TEMPO.CO, Semarang - Meski berbagai upaya telah dilakukan, siswa SMK 07 Semarang, Zulfa Nur Rahman, yang menganut aliran kepercayaan, tetap tak bisa naik kelas. Ombudsman RI Kantor Perwakilan Jawa Tengah sudah menggelar mediasi dua kali untuk membantu Zulfa agar naik kelas tapi pihak sekolah tetap tak mau mengubah keputusannya.
“Pihak sekolah beralasan karena regulasi memang belum mengatur soal penganut kepercayaan,” kata Kepala Ombudsman RI Kantor Perwakilan Jawa Tengah Achmad Zaid kepada Tempo, Kamis, 4 Agustus 2016.
Zulfa tidak bisa naik kelas karena menolak mengikuti pelajaran agama Islam. Dia menolak karena dia penganut aliran penghayat kepercayaan. Ombudsman sudah menggelar dua kali mediasi. Bahkan mediasi yang kedua dilakukan dengan melibatkan Dinas Pendidikan Provinsi Jawa Tengah.

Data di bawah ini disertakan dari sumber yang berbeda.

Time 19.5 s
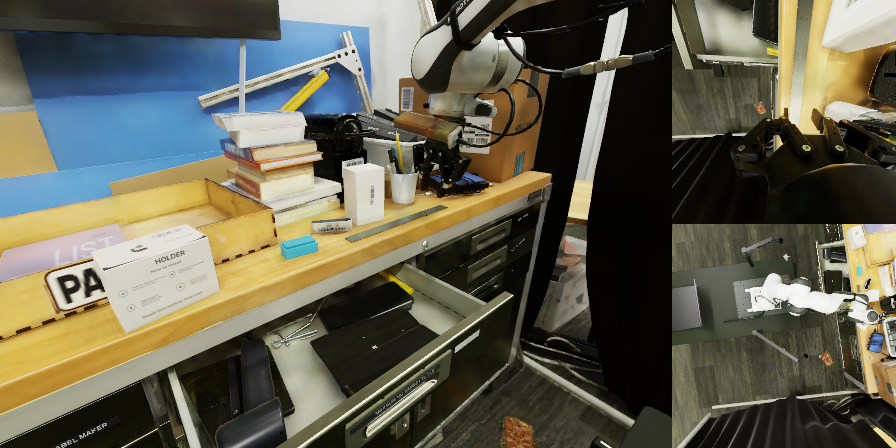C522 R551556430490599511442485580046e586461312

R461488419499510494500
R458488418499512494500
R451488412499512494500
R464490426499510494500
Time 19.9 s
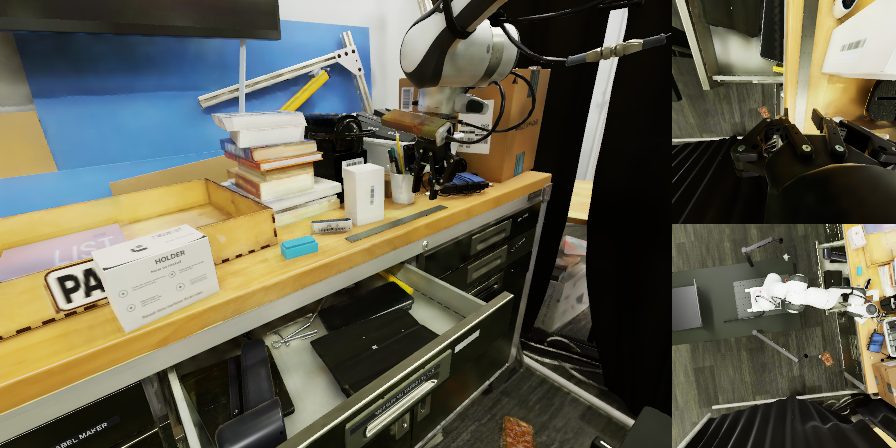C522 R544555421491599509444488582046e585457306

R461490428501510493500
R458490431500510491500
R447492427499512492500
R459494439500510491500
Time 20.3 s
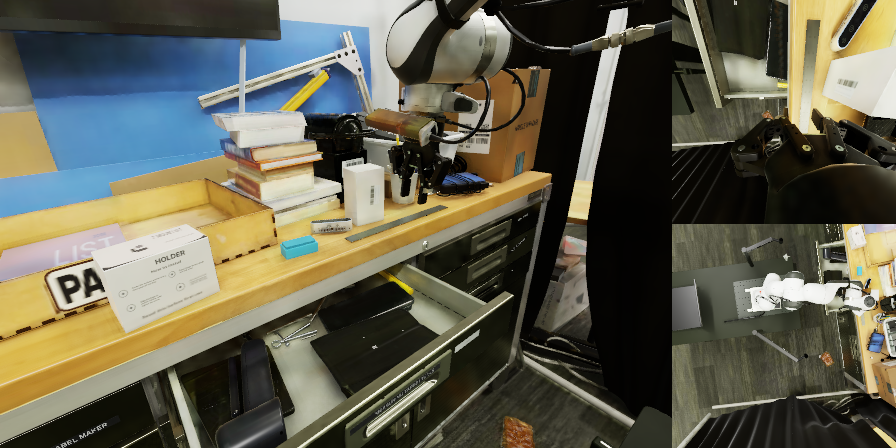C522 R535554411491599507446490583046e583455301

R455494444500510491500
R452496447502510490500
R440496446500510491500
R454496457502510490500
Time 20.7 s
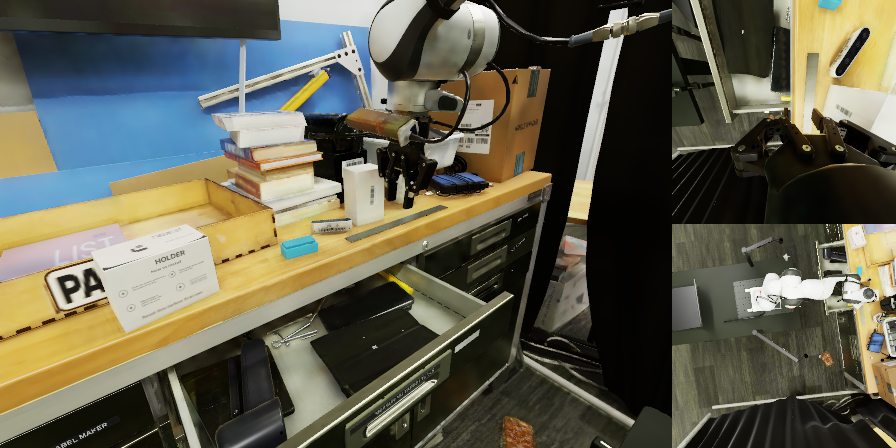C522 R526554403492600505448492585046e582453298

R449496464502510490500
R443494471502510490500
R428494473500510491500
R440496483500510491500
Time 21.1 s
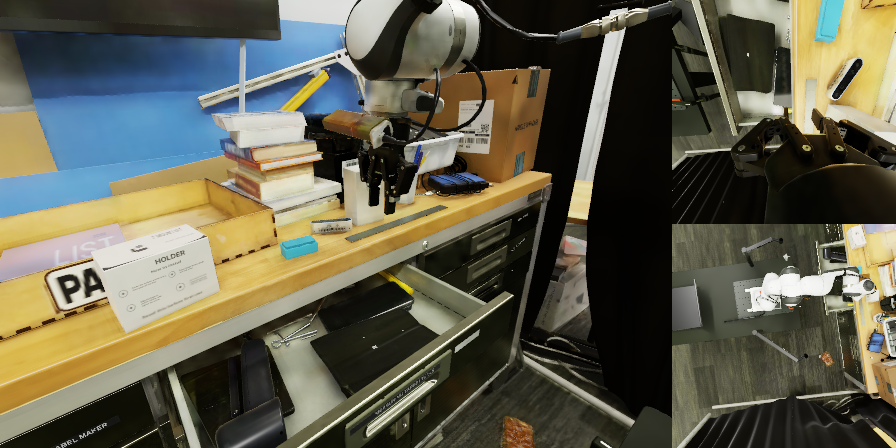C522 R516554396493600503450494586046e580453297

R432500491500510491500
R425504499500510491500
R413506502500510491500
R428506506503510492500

Dalam Undang-Undang Nomor 20 Tahun 2003 tentang Sistem Pendidikan Nasional dan Permendikbud Nomor 53 Tahun 2015 tentang Panduan Penilaian Siswa, peluang pendidikan untuk siswa penghayat kepercayaan tak ada.

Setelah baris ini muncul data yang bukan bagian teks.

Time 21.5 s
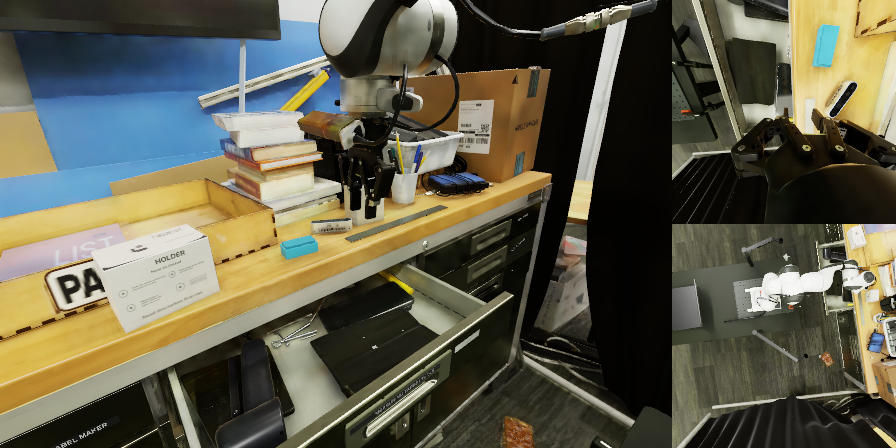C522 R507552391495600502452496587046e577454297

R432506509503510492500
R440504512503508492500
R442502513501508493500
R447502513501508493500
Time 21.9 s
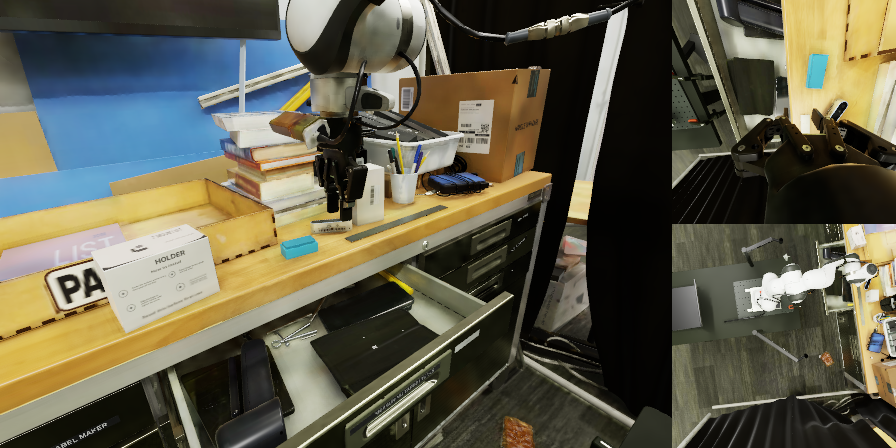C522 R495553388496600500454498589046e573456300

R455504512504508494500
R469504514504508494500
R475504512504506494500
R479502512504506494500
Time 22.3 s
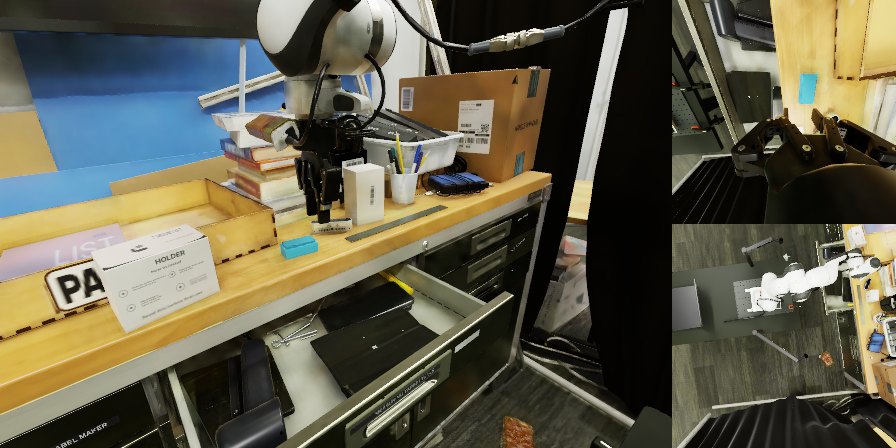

Zaid menyatakan pihak pengelola SMK 7 dan Dinas Pendidikan bersikukuh untuk menaati Pasal 12 Undang-Undang Sistem Pendidikan Nasional yang hanya menyebut agama, bukan aliran kepercayaan.
Zaid menilai hingga kini negara tak memfasilitasi penghayat kepercayaan untuk sekolah formal. Malahan, negara melakukan diskriminasi karena siswa harus mengikuti salah satu agama yang disahkan pemerintah untuk memenuhi nilai pendidikan agama.
Padahal, kata Zaid, negara harus hadir untuk semua golongan, agama serta aliran kepercayaan dan keyakinan. Kasus Zulfa menunjukkan negara tidak hadir untuk para siswa penganut aliran kepercayaan.
Ombudsman Jawa Tengah akan menyampaikan masalah ini ke Ombudsman pusat agar ditindaklanjuti ke Kementerian Pendidikan Nasional. Targetnya, sekolah bisa mengakomodasi pelajaran untuk siswa penganut aliran kepercayaan. “Agar kasus Zulfa-zulfa lain tidak akan terulang,” kata Zaid.
Kepala Dinas Pendidikan Jawa Tengah Nur Hadi Amiyanto mengaku telah melaporkan masalah ini ke Dirjen Pendidikan Dasar dan Menengah Kementerian Pendidikan dan Kebudayaan. Hasilnya, Dinas Pendidikan tetap bersikukuh pada keputusannya sesuai dengan perundang-undangan. ”Ke depan memang harus dicari solusi agar anak penghayat kepercayaan bisa mengenyam pendidikan di sekolah formal,” katanya.